The Daily Gamecock

Column: US elections take too long

Congratulations, America: You’ve now survived 11 months of campaigning. Now you only have a little less than nine to go until the people finally vote for the next president.

But you’d never know we have nine months left from the non-stop coverage of the candidates. It’s even bled into Congress where the willingness to vote on tough issues, even Supreme Court justice confirmations, has ground from “approaching zero” to “zero.” Essentially, a president only gets two-thirds of a term before we turn to their potential replacements. Congressmen get even less time spent off the campaign trail.

It doesn’t have to work that way. In fact, we’re the only election that spends more than four months at a time on elections. I suppose, as a columnist, this makes my job easier. But it also gives me time to observe why long elections are a bad idea.

For one, they’re expensive. Dr. Ben Carson’s campaign and affiliated Super PACs have raised upward of $70 million. According to some reports, he’s almost broke less than a month into the voting phase of the primary. Part of Donald Trump’s appeal is that he could theoretically pay for his own campaign, unlike the other candidates who have to beg for the tens of millions of dollars they need to win an extended primary.

Less noted is the role it has on pushing discourse to the extremes. If primaries take a year or more from the first candidate announcing their candidacy to the last candidate standing, there is a lot of time for positions to switch and boundaries to be pushed. This is perhaps best embodied by Trump’s candidacy, which has discovered some new demographic to attack with every month in a big push to keep the campaign in the headlines for half a year. By now the field has been pulled so far right over the months, Marco Rubio, former crown prince of the Tea Party, is one of the great establishment hopes.

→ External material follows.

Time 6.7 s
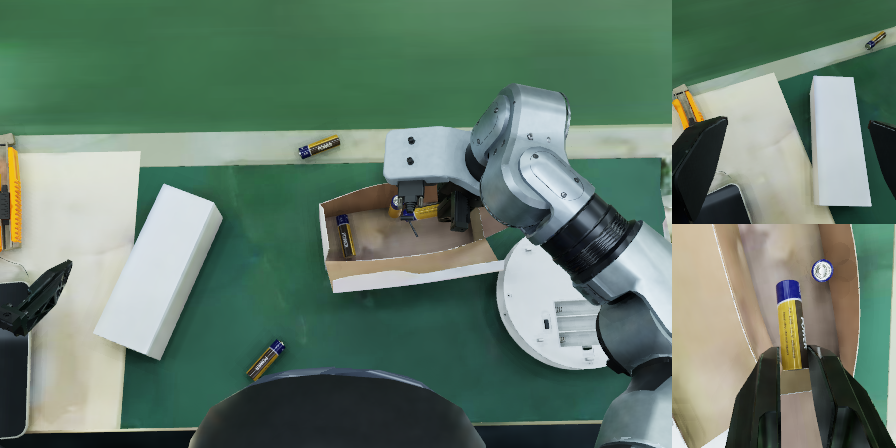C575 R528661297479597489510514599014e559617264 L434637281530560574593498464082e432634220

It also likely contributes to our culture of divisiveness. When the country spends almost half of its time watching some campaign or another, it sets the tone. If politicians spend as much of their time running against the other party or playing up their ideological extremeness, it kills the ability or desire to compromise.

So if we ended up with a legislature that’s more concerned with donors than voters and puts campaigns above compromise, you can blame our absurdly long elections.

The solution likely involves limiting the time involved in elections and primaries to three months each, maximum. Most voters don’t tune into the elections until about three months before the primaries and general races, anyway, so it will hardly give the voters any less information than they currently absorb.

And if you’re still skeptical, imagine a world where Trump’s campaign announcement was still weeks away.